Shakespeare and Company, ünlü katedral Notre Dame’ın tam karşısında yer alan ince ruhlu bir kitabevi. Sylvia Beach tarafından açılan bu kitabevi zamanında dünyanın en önemli yazarlarına ikinci bir ev olmuş. James Joyce, Ernest Hemnigway ve Ezra Pound gibi isimler burada günler, aylarca ağırlanmış. Çünkü burası sadece bir kitabevi değil, aynı zamanda gezginlere ve kalacak yeri olmayan kitapseverlere bir yuva. Üst katında uzanıp dinlenebilmeniz veya konaklayabilmeniz için bir yatak var. Derin bir kitap kokusu ve büyüleyici tarihi bile ilginizi çekmiyorsa bir de piyano bırakmışlar üst kata. Üzerinde “Lütfen beni çal” yazan bir piyano… Kitabevinin şu anki halini almasını sağlayan kişi, George Whitman, Shakespeare and Company’i şöyle anlatıyor:“Burayı roman yazan birisi gibi tasarladım. Her odayı romanın bir bölümü olarak inşa ettim. Ve insanların, bu kapıyı kitabın kapağını açar gibi açmasını seviyorum. Hayal güçlerindeki büyülü dünyaya öncülük eden bir kitabın…”

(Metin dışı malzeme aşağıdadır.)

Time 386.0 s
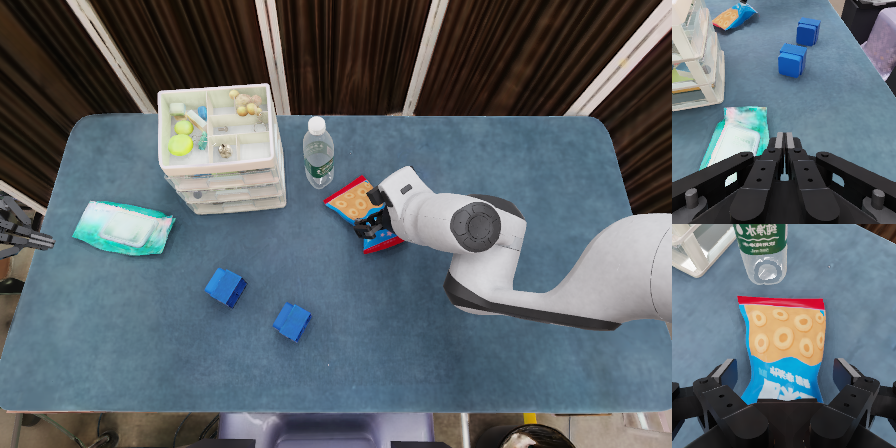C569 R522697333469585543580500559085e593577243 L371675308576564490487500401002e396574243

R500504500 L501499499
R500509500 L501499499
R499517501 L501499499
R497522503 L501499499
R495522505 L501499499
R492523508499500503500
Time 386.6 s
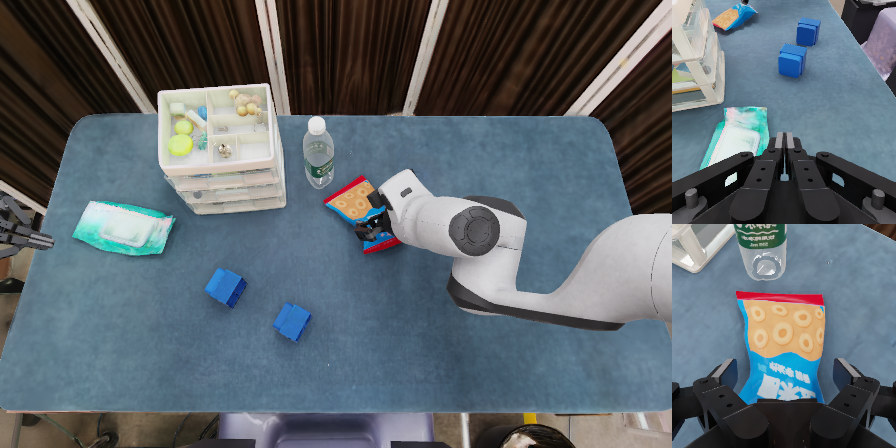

Ne verebilirseniz verin, neye ihtiyacınız varsa alın. – George Whitman
Shakespeare and Company’de beni içine çeken en büyük şey bana evimdeymişim gibi hissettirmesiydi. İçeri girdiğim andan itibaren Paris’te yolunu kaybetmiş ve tek kelime Fransızca bilmeyen bir turist değil de her akşamüstü kahvemi alıp 1919 yılından bu yana açık olan bu kitabevine geliyormuşum gibi hissettirdi. Bana soracak olursanız bunun iki sebebi var: Birincisi, bu kitabevinin tam anlamıyla bir Fransız kitabevi olmayışı. İçinde çoğunlukla İngilizceye çevrilmiş kitapları bulunduran bu kitabevi tahmin ettiğinizden daha evrensel. Paris’in romantizmini ve İngiliz edebiyatını tek bir çatı altında birleştiren Shakespeare and Company’de ilginizi çeken bir kitap bulamamanız imkansız. Daha da fazlası çok özel kitapların çok özel basımlarına da ev sahipliği yapıyor bu küçük kitapçı. Shakespeare and Company’i yuva yapan bir diğer özelliği ise Fransızları kibirli bulan dünyaya ders vermek istercesine her detayın büyük bir misafirperverlikle işlenmesi. Bunlardan en etkileyicisi ikinci kata çıkan merdivenlerin her basamağında yer alan Hafız-ı Şiraz’ın kelimeleri:
Keşke suretime ışıl ışıl dökülen
Şu sonsuz parlaklığı sana gösterebilseydim.
Keşke sen yalnızken ve karanlıktayken
Kendi Varlığının o inanılmaz ışığını sana gösterebilseydim.
Beni bıraksalardı orada günlerce sıkılmadan kitap okuyabilirdim. Okuma, öğrenme ve tarihe izler bırakma ya da önceden bırakılmış izleri bulmak adına elimden geleni yapabilirdim. Rafların arasında kaybolduğum o bir saat bile bana on dakika gibi gelmişti. İşte o zaman kitapların büyüsüne kapıldığımı anladım. Paris’in en eski kitapçılarından birinde daha önce Hemingway’in göz gezdirdiği rafların arasında kitapların bizi olgunlaştırma olasılığıyla yüzleştim.
Shakespeare and Company, beni ve arkadaşlarımı oldukça güzel karşıladı. Her odada tarihten bambaşka izler yattığını fark etmemek imkansızdı. Her odada kitapların size kucak açtığını görünce hayatımın her anını kitaplarla doldurma isteği duydum. Orada yabancı ülkelerden bu küçük kitapçıyı görmeye gelip ellerindeki kitaplarda kaybolmuş yüzlerin masumiyetini ve samimiyetini tanıdım. Bizi yalnızca okumanın iyileştirebileceğiyle yüzleştim.
Bence bizi merdivenlerde karşılayan Hafız’ın sözleri Shakespeare and Company’yi özetlemek için en doğru seçim. Satırlarda gezinirken içinde bulunduğum o sonsuz parlaklığa bu yalnız ve karanlık kitapçıda rastladım. Ve düşündüm… Keşke ben de varlığınızın o inanılmaz ışığını size gösterebilsem. Keşke Shakespeare and Company’de ya da sıradan bir günde kitap okurken hissettiklerimi size gösterebilsem. Belki de bu yazı bunun için küçük bir adımdır.